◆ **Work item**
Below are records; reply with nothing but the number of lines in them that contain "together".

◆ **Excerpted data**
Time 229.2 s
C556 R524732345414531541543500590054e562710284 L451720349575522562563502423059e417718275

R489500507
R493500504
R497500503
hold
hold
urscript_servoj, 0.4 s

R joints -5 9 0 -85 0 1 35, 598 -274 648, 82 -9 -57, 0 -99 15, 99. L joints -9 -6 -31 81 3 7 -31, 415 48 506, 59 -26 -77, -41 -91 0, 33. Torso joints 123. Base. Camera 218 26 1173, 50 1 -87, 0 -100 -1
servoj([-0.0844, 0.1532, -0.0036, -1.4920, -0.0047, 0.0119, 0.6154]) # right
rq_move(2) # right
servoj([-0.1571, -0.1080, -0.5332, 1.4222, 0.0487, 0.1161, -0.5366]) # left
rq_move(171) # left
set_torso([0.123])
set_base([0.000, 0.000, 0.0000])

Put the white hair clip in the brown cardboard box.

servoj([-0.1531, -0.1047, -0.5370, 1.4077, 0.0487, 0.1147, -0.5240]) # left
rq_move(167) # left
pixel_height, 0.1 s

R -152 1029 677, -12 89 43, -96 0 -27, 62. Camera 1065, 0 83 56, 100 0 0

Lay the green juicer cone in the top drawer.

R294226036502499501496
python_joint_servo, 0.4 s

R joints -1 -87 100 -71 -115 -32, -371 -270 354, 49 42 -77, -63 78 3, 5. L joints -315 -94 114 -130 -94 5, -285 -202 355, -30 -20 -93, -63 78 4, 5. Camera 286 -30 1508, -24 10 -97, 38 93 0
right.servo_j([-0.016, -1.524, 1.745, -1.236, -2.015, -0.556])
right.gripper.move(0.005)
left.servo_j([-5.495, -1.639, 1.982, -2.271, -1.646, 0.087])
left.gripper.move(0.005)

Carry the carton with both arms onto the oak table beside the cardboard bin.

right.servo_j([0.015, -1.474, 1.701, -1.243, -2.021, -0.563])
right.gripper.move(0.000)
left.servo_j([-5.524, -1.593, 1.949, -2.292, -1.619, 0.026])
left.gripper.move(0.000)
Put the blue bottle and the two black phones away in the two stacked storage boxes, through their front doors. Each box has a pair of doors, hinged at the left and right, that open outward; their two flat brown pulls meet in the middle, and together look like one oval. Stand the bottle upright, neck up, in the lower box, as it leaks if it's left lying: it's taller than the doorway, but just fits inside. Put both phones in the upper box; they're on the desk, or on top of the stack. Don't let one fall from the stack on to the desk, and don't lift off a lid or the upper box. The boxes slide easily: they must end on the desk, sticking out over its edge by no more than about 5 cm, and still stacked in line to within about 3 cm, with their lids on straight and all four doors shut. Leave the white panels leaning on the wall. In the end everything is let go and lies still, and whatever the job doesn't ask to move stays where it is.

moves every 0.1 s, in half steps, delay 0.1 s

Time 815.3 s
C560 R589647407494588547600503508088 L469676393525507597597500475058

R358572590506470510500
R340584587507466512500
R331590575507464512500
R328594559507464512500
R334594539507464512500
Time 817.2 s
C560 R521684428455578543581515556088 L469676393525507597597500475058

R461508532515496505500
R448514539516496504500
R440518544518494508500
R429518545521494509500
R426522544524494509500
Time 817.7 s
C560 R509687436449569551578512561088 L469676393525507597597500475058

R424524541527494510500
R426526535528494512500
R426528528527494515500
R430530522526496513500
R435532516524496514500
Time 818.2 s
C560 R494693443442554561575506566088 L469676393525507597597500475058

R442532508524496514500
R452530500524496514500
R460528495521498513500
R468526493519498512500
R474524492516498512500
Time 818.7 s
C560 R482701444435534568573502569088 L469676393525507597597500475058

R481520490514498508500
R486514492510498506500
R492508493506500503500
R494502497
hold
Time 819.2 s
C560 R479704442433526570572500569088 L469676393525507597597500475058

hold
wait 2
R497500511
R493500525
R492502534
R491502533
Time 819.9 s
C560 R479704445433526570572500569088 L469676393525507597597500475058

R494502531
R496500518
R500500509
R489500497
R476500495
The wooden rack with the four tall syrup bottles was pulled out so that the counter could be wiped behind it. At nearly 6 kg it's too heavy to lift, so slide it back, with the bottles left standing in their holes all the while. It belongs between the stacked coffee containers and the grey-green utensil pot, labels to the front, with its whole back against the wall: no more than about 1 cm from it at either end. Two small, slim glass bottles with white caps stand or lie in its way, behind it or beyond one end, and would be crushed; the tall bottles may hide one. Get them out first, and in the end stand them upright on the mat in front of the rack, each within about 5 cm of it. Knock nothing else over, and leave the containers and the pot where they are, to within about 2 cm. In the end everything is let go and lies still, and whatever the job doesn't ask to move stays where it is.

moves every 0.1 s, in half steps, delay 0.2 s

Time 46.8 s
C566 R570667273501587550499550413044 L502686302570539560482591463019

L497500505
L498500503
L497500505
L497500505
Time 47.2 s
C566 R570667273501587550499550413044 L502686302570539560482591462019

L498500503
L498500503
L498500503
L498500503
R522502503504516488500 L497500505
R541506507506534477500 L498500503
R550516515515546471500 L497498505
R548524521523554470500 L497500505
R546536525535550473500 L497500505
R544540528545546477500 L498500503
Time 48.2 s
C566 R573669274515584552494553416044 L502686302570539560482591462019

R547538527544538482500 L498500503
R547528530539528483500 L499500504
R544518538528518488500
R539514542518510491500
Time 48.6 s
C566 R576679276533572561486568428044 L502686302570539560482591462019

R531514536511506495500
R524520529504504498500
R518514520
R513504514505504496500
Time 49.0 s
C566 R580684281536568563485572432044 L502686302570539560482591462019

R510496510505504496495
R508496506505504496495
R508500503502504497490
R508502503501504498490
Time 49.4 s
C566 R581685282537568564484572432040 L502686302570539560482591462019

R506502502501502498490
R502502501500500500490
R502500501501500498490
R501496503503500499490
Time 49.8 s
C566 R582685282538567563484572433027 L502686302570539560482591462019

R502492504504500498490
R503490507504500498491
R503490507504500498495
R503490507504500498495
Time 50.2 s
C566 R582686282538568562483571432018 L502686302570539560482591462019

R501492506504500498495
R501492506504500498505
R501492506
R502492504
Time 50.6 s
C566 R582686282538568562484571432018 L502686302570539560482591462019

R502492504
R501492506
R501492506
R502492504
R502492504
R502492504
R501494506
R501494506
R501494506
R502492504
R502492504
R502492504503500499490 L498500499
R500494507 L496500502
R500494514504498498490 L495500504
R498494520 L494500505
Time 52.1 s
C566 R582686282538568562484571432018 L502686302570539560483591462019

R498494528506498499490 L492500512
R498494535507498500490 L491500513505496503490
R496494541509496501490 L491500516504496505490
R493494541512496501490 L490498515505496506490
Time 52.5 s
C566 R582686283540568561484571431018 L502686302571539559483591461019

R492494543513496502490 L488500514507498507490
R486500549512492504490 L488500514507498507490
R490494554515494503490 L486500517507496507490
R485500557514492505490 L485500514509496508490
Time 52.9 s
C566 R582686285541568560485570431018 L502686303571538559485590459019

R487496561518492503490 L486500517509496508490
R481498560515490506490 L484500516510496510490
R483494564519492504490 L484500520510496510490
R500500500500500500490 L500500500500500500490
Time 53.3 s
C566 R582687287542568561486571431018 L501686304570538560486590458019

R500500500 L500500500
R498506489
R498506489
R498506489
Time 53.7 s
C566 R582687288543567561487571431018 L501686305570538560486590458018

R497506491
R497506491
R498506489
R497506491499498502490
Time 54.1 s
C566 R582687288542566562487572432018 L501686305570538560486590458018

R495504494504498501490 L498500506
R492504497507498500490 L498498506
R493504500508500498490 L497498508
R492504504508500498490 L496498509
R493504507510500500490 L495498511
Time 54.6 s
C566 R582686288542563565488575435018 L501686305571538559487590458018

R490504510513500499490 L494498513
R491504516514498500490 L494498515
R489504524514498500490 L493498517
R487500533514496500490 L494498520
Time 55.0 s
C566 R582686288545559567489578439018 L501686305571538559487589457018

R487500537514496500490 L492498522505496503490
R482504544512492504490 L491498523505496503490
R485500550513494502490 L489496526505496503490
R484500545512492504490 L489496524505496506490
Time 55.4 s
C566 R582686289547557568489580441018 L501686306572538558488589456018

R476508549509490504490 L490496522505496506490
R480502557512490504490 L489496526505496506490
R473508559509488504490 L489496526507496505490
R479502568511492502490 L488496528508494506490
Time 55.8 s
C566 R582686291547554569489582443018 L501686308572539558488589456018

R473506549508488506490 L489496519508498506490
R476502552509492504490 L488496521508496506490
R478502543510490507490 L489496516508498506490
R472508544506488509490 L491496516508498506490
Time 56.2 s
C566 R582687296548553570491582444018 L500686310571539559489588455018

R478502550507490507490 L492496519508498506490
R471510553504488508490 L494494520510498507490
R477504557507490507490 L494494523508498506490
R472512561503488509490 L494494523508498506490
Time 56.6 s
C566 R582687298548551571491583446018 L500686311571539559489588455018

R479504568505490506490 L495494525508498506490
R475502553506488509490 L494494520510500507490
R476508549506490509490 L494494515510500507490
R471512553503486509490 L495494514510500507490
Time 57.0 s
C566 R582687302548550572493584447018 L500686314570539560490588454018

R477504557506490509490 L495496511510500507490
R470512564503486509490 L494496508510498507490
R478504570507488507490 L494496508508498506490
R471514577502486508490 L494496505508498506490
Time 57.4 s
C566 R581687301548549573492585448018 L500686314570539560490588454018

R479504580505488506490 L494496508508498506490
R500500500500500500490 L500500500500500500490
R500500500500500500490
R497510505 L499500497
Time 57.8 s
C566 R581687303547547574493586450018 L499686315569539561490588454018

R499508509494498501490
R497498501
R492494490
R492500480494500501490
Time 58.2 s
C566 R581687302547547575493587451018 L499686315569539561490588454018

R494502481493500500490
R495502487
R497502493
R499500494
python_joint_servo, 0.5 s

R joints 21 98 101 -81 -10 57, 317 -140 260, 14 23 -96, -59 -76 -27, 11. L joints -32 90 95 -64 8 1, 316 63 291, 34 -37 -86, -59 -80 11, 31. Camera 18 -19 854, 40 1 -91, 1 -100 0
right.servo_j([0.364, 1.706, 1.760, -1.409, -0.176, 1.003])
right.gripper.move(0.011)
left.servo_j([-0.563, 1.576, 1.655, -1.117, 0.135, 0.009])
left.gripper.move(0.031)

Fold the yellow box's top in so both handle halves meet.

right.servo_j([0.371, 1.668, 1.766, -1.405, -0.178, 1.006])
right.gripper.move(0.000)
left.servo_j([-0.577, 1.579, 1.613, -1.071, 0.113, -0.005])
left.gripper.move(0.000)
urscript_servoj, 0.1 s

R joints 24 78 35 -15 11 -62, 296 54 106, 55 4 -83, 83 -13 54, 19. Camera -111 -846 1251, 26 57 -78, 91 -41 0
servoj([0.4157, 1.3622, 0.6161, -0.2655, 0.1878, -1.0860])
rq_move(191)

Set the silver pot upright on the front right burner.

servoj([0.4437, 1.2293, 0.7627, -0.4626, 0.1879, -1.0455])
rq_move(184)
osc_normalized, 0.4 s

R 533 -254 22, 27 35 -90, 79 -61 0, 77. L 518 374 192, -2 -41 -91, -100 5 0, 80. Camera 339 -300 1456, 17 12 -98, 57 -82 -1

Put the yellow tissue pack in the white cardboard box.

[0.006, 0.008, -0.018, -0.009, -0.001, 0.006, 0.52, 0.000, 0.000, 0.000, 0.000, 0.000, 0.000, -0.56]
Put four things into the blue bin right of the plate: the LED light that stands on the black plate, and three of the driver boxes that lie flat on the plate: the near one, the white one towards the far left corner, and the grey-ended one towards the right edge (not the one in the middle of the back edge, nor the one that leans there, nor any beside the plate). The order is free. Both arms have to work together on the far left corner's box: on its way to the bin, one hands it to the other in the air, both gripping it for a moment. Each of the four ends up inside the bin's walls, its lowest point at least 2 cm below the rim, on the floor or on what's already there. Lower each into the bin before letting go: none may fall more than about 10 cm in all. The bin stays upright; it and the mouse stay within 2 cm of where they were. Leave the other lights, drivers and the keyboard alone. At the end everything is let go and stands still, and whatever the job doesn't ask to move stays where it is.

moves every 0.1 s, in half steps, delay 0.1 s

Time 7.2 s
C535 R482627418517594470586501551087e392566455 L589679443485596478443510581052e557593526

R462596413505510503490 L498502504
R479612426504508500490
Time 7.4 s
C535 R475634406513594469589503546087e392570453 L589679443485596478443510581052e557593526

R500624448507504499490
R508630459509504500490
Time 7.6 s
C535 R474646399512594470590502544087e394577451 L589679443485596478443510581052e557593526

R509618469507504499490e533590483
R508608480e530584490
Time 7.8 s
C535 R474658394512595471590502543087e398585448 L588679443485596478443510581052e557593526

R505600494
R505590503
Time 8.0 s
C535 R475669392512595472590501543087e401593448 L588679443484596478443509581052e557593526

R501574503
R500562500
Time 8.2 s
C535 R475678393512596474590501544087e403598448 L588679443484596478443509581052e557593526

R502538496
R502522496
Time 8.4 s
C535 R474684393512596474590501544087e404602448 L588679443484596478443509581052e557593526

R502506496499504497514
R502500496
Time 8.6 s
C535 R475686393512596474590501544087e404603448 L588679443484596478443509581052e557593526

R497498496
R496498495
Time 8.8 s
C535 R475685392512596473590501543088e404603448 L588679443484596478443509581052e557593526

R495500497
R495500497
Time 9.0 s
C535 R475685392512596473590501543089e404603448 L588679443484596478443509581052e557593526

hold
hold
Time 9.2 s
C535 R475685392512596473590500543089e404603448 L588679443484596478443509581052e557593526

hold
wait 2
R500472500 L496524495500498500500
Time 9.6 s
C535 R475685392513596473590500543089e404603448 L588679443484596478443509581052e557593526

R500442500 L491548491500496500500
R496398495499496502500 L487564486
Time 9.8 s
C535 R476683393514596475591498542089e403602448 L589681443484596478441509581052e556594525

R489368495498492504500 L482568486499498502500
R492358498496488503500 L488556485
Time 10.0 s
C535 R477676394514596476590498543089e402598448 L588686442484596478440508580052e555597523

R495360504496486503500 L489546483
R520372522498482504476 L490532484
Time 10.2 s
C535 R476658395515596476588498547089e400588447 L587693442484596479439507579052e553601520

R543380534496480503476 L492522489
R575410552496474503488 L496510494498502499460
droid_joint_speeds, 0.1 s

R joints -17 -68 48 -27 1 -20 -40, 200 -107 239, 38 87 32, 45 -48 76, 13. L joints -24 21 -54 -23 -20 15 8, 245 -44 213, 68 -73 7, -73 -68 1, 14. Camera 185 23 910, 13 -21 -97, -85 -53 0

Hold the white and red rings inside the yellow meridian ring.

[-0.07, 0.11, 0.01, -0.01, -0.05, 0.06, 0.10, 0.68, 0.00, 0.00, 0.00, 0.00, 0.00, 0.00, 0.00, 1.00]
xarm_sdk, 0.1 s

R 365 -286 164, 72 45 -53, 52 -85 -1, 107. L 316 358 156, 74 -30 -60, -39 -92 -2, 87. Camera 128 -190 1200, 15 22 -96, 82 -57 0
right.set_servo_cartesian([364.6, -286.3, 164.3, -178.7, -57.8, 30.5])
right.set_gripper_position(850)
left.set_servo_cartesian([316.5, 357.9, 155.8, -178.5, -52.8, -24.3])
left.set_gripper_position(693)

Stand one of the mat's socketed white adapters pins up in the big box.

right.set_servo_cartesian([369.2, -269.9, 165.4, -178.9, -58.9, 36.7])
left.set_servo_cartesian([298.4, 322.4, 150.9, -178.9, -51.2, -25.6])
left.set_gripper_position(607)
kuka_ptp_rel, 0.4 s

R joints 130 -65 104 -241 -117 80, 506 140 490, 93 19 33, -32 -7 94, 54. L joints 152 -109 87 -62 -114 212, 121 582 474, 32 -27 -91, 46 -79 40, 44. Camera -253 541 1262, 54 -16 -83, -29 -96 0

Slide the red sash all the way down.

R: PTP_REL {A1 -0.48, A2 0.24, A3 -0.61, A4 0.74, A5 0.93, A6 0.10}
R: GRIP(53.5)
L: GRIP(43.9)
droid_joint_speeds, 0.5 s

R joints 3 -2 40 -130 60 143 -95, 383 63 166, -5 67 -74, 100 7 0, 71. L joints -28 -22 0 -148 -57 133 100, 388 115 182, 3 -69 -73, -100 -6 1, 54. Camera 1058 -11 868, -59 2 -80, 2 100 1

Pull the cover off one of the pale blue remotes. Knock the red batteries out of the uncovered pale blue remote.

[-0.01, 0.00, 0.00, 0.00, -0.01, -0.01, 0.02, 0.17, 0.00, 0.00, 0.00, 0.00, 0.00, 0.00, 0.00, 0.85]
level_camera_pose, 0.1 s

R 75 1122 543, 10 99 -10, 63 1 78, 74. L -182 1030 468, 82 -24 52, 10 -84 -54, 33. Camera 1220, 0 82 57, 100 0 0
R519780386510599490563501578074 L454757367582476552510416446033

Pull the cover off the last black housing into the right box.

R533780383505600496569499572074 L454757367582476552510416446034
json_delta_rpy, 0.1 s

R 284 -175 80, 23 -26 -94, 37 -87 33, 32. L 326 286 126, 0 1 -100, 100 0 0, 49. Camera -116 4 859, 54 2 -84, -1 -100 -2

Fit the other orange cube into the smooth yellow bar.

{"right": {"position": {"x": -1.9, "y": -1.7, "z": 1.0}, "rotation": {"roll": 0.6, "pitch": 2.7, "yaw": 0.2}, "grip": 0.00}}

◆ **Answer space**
2